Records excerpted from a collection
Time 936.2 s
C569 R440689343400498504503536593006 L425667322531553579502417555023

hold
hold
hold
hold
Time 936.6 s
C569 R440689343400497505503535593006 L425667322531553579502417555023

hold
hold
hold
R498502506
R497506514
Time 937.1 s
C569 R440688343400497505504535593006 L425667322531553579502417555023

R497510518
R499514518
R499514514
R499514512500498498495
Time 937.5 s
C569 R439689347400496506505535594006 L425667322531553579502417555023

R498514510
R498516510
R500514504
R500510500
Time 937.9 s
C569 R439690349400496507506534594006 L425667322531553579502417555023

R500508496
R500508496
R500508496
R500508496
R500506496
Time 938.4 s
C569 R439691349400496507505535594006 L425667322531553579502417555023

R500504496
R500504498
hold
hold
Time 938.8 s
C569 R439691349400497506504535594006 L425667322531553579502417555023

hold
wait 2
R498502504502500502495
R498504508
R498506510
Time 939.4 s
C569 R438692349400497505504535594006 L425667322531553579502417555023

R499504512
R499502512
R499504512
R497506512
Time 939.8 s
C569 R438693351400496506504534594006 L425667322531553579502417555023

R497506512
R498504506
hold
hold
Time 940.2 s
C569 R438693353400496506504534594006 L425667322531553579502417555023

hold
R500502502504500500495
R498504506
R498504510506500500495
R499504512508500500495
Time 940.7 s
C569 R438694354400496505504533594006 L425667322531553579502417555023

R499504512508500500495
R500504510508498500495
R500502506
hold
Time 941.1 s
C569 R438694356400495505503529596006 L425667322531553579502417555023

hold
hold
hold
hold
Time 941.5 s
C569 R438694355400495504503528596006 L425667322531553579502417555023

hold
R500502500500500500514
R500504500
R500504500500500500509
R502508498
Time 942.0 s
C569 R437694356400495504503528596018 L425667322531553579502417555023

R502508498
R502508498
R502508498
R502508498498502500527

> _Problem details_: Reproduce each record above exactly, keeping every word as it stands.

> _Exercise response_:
Time 936.2 s
C569 R440689343400498504503536593006 L425667322531553579502417555023

hold
hold
hold
hold
Time 936.6 s
C569 R440689343400497505503535593006 L425667322531553579502417555023

hold
hold
hold
R498502506
R497506514
Time 937.1 s
C569 R440688343400497505504535593006 L425667322531553579502417555023

R497510518
R499514518
R499514514
R499514512500498498495
Time 937.5 s
C569 R439689347400496506505535594006 L425667322531553579502417555023

R498514510
R498516510
R500514504
R500510500
Time 937.9 s
C569 R439690349400496507506534594006 L425667322531553579502417555023

R500508496
R500508496
R500508496
R500508496
R500506496
Time 938.4 s
C569 R439691349400496507505535594006 L425667322531553579502417555023

R500504496
R500504498
hold
hold
Time 938.8 s
C569 R439691349400497506504535594006 L425667322531553579502417555023

hold
wait 2
R498502504502500502495
R498504508
R498506510
Time 939.4 s
C569 R438692349400497505504535594006 L425667322531553579502417555023

R499504512
R499502512
R499504512
R497506512
Time 939.8 s
C569 R438693351400496506504534594006 L425667322531553579502417555023

R497506512
R498504506
hold
hold
Time 940.2 s
C569 R438693353400496506504534594006 L425667322531553579502417555023

hold
R500502502504500500495
R498504506
R498504510506500500495
R499504512508500500495
Time 940.7 s
C569 R438694354400496505504533594006 L425667322531553579502417555023

R499504512508500500495
R500504510508498500495
R500502506
hold
Time 941.1 s
C569 R438694356400495505503529596006 L425667322531553579502417555023

hold
hold
hold
hold
Time 941.5 s
C569 R438694355400495504503528596006 L425667322531553579502417555023

hold
R500502500500500500514
R500504500
R500504500500500500509
R502508498
Time 942.0 s
C569 R437694356400495504503528596018 L425667322531553579502417555023

R502508498
R502508498
R502508498
R502508498498502500527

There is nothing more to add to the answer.